Multi-region EKS for a global HR platform

The problem

An AI-native HR operating system was growing its customer base across continents. A single-region AWS setup had worked during the early phase, but it could not hold. HR data is sensitive - customers in Europe, Asia, and North America had legitimate expectations that their employee data would stay in their region, and latency to a distant cluster was already becoming a friction point in sales conversations.

Beyond data residency and latency, there was an operational consistency problem. Without a deliberate multi-region design, each regional deployment becomes a one-off: different configs, different runbooks, different failure modes. The platform sat on a trusted enterprise SaaS foundation - it had to be operated with the same rigour in every region, not improvised.

What we built

The solution is a repeating regional unit - the same cluster topology, the same service stack, the same Terraform module - deployed into each AWS region where customers need to be. Adding a new region is not a project; it is applying the same pattern to a new target.

Multi-region EKS topology. Each region runs one or more Amazon EKS clusters. Each cluster lives in its own dedicated VPC with non-overlapping CIDR ranges, sized so all VPCs remain VPN-routable if the company needs centralised access in future. Clusters are independent - a failure in one region does not cascade.

Multi-region EKS topology: independent region-local clusters across AWS regions

Per-region service stack. Every region runs the same set of services:

  • Amazon RDS (PostgreSQL) - managed relational database, Multi-AZ for availability. HR data stays in region.
  • Apache Kafka - in-cluster event backbone for async workflows and HR process orchestration.
  • Redis - in-cluster caching layer for session data and frequently accessed HR records.
  • Amazon Bedrock - AI capability layer powering the AI-native features of the HR product, accessed per-region.

Per-region service stack: EKS clusters with RDS, Kafka, Redis and Amazon Bedrock inside dedicated VPCs

Networking and access. Each VPC has its own bastion host for operator access, supporting SSH, SSM Session Manager, and EC2 Instance Connect. AWS-GitHub OIDC handles CI/CD pipeline authentication - no long-lived credentials in GitHub secrets. Terraform remote state is stored in S3 per region with state locking.

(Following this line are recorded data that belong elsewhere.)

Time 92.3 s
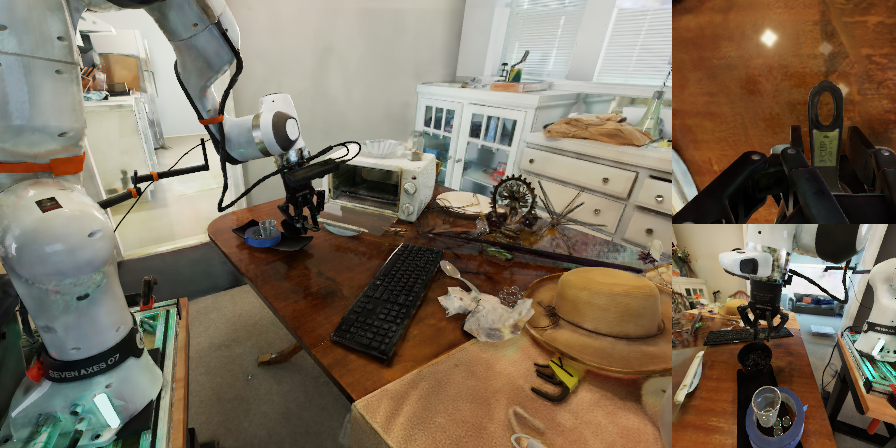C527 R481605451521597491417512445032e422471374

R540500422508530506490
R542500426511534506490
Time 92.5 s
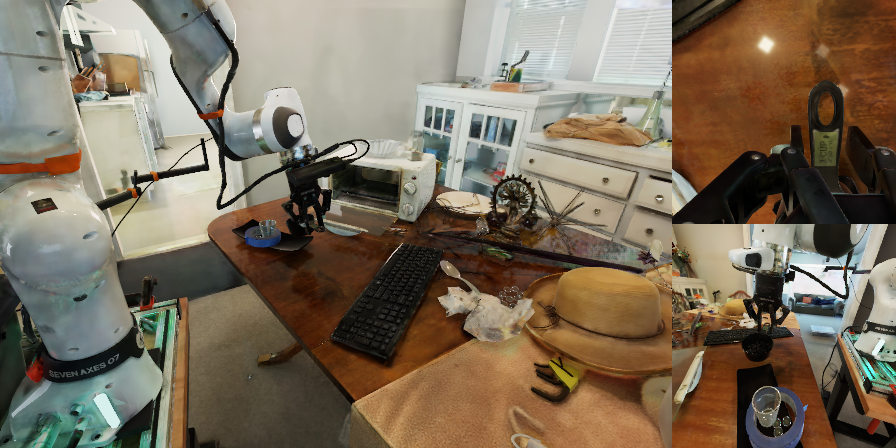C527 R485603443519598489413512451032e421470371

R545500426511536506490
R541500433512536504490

Consistent deployment model. The entire regional stack is a Terraform module, parameterised by region and cluster size. Deploying to a new region is terraform apply with a new tfvars file. The same Helm charts deploy the application layer to every cluster via Argo CD with app-of-apps, so rollouts are consistent and auditable across regions.

Key outcomes

  • Region-local by default. Every customer's workloads and data run in the nearest AWS region. Data residency requirements are met at the topology level, not patched in after the fact.
  • Each cluster in its own VPC. Non-overlapping CIDRs across all VPCs keep routing clean and the fleet VPN-ready for centralised access when needed.
  • Consistent everywhere. The same Terraform module, Helm charts, and Argo CD app-of-apps deploy to every region. A new region is a config change, not a build.
  • Independent by design. Clusters are not interconnected. A regional failure stays regional - no blast radius across the fleet.
  • Secure access without static credentials. Every VPC bastion supports SSH, SSM Session Manager, and EC2 Instance Connect. AWS-GitHub OIDC handles CI/CD with no long-lived secrets.
  • AI capabilities where needed. Amazon Bedrock integrates per-region, keeping AI feature calls close to the data they operate on.